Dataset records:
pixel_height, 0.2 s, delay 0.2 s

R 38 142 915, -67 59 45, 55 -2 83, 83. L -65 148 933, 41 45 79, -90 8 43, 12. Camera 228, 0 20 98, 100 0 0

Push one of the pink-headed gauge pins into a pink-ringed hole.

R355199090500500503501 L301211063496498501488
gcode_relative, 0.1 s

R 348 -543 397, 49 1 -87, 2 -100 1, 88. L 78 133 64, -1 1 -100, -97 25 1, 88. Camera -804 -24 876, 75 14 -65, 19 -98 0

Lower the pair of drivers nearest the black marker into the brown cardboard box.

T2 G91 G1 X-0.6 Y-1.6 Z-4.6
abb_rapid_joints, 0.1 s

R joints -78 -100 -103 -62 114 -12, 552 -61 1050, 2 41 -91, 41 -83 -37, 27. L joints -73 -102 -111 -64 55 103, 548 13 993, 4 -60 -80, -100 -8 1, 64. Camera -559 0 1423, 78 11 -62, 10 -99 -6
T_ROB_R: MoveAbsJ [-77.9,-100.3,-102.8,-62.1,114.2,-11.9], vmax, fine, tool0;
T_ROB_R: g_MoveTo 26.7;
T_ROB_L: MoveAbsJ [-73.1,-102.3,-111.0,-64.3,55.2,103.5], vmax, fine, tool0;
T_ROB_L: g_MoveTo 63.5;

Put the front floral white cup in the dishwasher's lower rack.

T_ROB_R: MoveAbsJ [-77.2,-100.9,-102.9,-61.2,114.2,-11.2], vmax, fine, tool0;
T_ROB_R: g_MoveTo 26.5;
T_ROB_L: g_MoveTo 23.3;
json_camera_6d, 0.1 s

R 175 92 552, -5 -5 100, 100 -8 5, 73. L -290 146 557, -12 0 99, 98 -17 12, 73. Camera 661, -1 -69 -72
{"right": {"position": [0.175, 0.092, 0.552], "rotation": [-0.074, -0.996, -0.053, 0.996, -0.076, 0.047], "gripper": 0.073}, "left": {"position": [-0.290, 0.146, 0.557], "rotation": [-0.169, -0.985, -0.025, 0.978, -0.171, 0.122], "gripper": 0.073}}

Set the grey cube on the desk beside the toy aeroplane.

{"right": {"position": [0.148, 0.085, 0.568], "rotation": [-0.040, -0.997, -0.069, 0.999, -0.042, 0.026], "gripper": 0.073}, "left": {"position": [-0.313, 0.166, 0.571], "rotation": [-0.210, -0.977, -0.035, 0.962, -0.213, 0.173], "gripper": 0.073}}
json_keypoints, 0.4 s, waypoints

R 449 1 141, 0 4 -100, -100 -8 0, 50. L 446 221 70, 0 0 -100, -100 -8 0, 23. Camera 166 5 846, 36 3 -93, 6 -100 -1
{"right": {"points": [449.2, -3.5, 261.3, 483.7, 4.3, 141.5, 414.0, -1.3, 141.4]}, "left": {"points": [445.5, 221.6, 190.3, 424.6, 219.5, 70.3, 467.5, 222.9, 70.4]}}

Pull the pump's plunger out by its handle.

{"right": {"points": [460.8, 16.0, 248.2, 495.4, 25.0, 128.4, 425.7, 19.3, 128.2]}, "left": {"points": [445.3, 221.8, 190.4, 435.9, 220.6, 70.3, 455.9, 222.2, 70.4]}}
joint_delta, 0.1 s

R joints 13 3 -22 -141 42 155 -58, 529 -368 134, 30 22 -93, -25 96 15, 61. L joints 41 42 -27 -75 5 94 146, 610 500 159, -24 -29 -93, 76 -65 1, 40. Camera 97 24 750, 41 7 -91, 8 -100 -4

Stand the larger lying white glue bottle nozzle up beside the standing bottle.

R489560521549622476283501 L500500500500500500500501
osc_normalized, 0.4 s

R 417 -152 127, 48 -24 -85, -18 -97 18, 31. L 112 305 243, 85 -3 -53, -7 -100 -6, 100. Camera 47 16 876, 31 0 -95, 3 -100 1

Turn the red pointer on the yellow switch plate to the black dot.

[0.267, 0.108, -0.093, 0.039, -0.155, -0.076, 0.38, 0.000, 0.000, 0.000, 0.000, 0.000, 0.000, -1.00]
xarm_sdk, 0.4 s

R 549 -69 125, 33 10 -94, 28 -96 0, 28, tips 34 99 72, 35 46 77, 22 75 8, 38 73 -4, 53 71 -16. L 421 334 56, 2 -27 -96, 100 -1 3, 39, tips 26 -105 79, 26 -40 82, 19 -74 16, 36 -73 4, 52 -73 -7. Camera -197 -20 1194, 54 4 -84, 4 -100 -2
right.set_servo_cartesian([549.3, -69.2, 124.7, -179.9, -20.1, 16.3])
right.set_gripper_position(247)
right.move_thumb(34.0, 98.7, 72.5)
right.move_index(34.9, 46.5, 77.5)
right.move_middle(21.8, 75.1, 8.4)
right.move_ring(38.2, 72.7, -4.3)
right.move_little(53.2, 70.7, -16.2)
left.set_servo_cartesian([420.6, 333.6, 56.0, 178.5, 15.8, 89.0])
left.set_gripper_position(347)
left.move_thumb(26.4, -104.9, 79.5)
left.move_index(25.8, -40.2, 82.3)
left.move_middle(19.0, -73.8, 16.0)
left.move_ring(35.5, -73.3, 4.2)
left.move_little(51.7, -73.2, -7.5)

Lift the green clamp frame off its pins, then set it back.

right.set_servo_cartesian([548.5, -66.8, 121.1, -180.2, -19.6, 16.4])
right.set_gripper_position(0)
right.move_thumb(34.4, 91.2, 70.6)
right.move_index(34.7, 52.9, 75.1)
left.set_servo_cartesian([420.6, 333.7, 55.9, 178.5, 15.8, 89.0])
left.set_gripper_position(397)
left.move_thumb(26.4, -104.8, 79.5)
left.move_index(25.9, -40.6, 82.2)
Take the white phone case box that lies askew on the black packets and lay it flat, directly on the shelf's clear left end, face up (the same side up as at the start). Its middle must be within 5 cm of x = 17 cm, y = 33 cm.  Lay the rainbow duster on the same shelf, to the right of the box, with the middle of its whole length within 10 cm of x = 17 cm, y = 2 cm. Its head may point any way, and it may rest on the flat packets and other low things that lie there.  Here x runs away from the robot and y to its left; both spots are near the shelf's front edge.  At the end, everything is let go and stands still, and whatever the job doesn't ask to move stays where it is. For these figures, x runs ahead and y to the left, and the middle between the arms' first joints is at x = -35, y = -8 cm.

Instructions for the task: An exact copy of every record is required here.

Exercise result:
pixel_height, 0.2 s, delay 0.2 s

R 38 142 915, -67 59 45, 55 -2 83, 83. L -65 148 933, 41 45 79, -90 8 43, 12. Camera 228, 0 20 98, 100 0 0

Push one of the pink-headed gauge pins into a pink-ringed hole.

R355199090500500503501 L301211063496498501488
gcode_relative, 0.1 s

R 348 -543 397, 49 1 -87, 2 -100 1, 88. L 78 133 64, -1 1 -100, -97 25 1, 88. Camera -804 -24 876, 75 14 -65, 19 -98 0

Lower the pair of drivers nearest the black marker into the brown cardboard box.

T2 G91 G1 X-0.6 Y-1.6 Z-4.6
abb_rapid_joints, 0.1 s

R joints -78 -100 -103 -62 114 -12, 552 -61 1050, 2 41 -91, 41 -83 -37, 27. L joints -73 -102 -111 -64 55 103, 548 13 993, 4 -60 -80, -100 -8 1, 64. Camera -559 0 1423, 78 11 -62, 10 -99 -6
T_ROB_R: MoveAbsJ [-77.9,-100.3,-102.8,-62.1,114.2,-11.9], vmax, fine, tool0;
T_ROB_R: g_MoveTo 26.7;
T_ROB_L: MoveAbsJ [-73.1,-102.3,-111.0,-64.3,55.2,103.5], vmax, fine, tool0;
T_ROB_L: g_MoveTo 63.5;

Put the front floral white cup in the dishwasher's lower rack.

T_ROB_R: MoveAbsJ [-77.2,-100.9,-102.9,-61.2,114.2,-11.2], vmax, fine, tool0;
T_ROB_R: g_MoveTo 26.5;
T_ROB_L: g_MoveTo 23.3;
json_camera_6d, 0.1 s

R 175 92 552, -5 -5 100, 100 -8 5, 73. L -290 146 557, -12 0 99, 98 -17 12, 73. Camera 661, -1 -69 -72
{"right": {"position": [0.175, 0.092, 0.552], "rotation": [-0.074, -0.996, -0.053, 0.996, -0.076, 0.047], "gripper": 0.073}, "left": {"position": [-0.290, 0.146, 0.557], "rotation": [-0.169, -0.985, -0.025, 0.978, -0.171, 0.122], "gripper": 0.073}}

Set the grey cube on the desk beside the toy aeroplane.

{"right": {"position": [0.148, 0.085, 0.568], "rotation": [-0.040, -0.997, -0.069, 0.999, -0.042, 0.026], "gripper": 0.073}, "left": {"position": [-0.313, 0.166, 0.571], "rotation": [-0.210, -0.977, -0.035, 0.962, -0.213, 0.173], "gripper": 0.073}}
json_keypoints, 0.4 s, waypoints

R 449 1 141, 0 4 -100, -100 -8 0, 50. L 446 221 70, 0 0 -100, -100 -8 0, 23. Camera 166 5 846, 36 3 -93, 6 -100 -1
{"right": {"points": [449.2, -3.5, 261.3, 483.7, 4.3, 141.5, 414.0, -1.3, 141.4]}, "left": {"points": [445.5, 221.6, 190.3, 424.6, 219.5, 70.3, 467.5, 222.9, 70.4]}}

Pull the pump's plunger out by its handle.

{"right": {"points": [460.8, 16.0, 248.2, 495.4, 25.0, 128.4, 425.7, 19.3, 128.2]}, "left": {"points": [445.3, 221.8, 190.4, 435.9, 220.6, 70.3, 455.9, 222.2, 70.4]}}
joint_delta, 0.1 s

R joints 13 3 -22 -141 42 155 -58, 529 -368 134, 30 22 -93, -25 96 15, 61. L joints 41 42 -27 -75 5 94 146, 610 500 159, -24 -29 -93, 76 -65 1, 40. Camera 97 24 750, 41 7 -91, 8 -100 -4

Stand the larger lying white glue bottle nozzle up beside the standing bottle.

R489560521549622476283501 L500500500500500500500501
osc_normalized, 0.4 s

R 417 -152 127, 48 -24 -85, -18 -97 18, 31. L 112 305 243, 85 -3 -53, -7 -100 -6, 100. Camera 47 16 876, 31 0 -95, 3 -100 1

Turn the red pointer on the yellow switch plate to the black dot.

[0.267, 0.108, -0.093, 0.039, -0.155, -0.076, 0.38, 0.000, 0.000, 0.000, 0.000, 0.000, 0.000, -1.00]
xarm_sdk, 0.4 s

R 549 -69 125, 33 10 -94, 28 -96 0, 28, tips 34 99 72, 35 46 77, 22 75 8, 38 73 -4, 53 71 -16. L 421 334 56, 2 -27 -96, 100 -1 3, 39, tips 26 -105 79, 26 -40 82, 19 -74 16, 36 -73 4, 52 -73 -7. Camera -197 -20 1194, 54 4 -84, 4 -100 -2
right.set_servo_cartesian([549.3, -69.2, 124.7, -179.9, -20.1, 16.3])
right.set_gripper_position(247)
right.move_thumb(34.0, 98.7, 72.5)
right.move_index(34.9, 46.5, 77.5)
right.move_middle(21.8, 75.1, 8.4)
right.move_ring(38.2, 72.7, -4.3)
right.move_little(53.2, 70.7, -16.2)
left.set_servo_cartesian([420.6, 333.6, 56.0, 178.5, 15.8, 89.0])
left.set_gripper_position(347)
left.move_thumb(26.4, -104.9, 79.5)
left.move_index(25.8, -40.2, 82.3)
left.move_middle(19.0, -73.8, 16.0)
left.move_ring(35.5, -73.3, 4.2)
left.move_little(51.7, -73.2, -7.5)

Lift the green clamp frame off its pins, then set it back.

right.set_servo_cartesian([548.5, -66.8, 121.1, -180.2, -19.6, 16.4])
right.set_gripper_position(0)
right.move_thumb(34.4, 91.2, 70.6)
right.move_index(34.7, 52.9, 75.1)
left.set_servo_cartesian([420.6, 333.7, 55.9, 178.5, 15.8, 89.0])
left.set_gripper_position(397)
left.move_thumb(26.4, -104.8, 79.5)
left.move_index(25.9, -40.6, 82.2)
Take the white phone case box that lies askew on the black packets and lay it flat, directly on the shelf's clear left end, face up (the same side up as at the start). Its middle must be within 5 cm of x = 17 cm, y = 33 cm.  Lay the rainbow duster on the same shelf, to the right of the box, with the middle of its whole length within 10 cm of x = 17 cm, y = 2 cm. Its head may point any way, and it may rest on the flat packets and other low things that lie there.  Here x runs away from the robot and y to its left; both spots are near the shelf's front edge.  At the end, everything is let go and stands still, and whatever the job doesn't ask to move stays where it is. For these figures, x runs ahead and y to the left, and the middle between the arms' first joints is at x = -35, y = -8 cm.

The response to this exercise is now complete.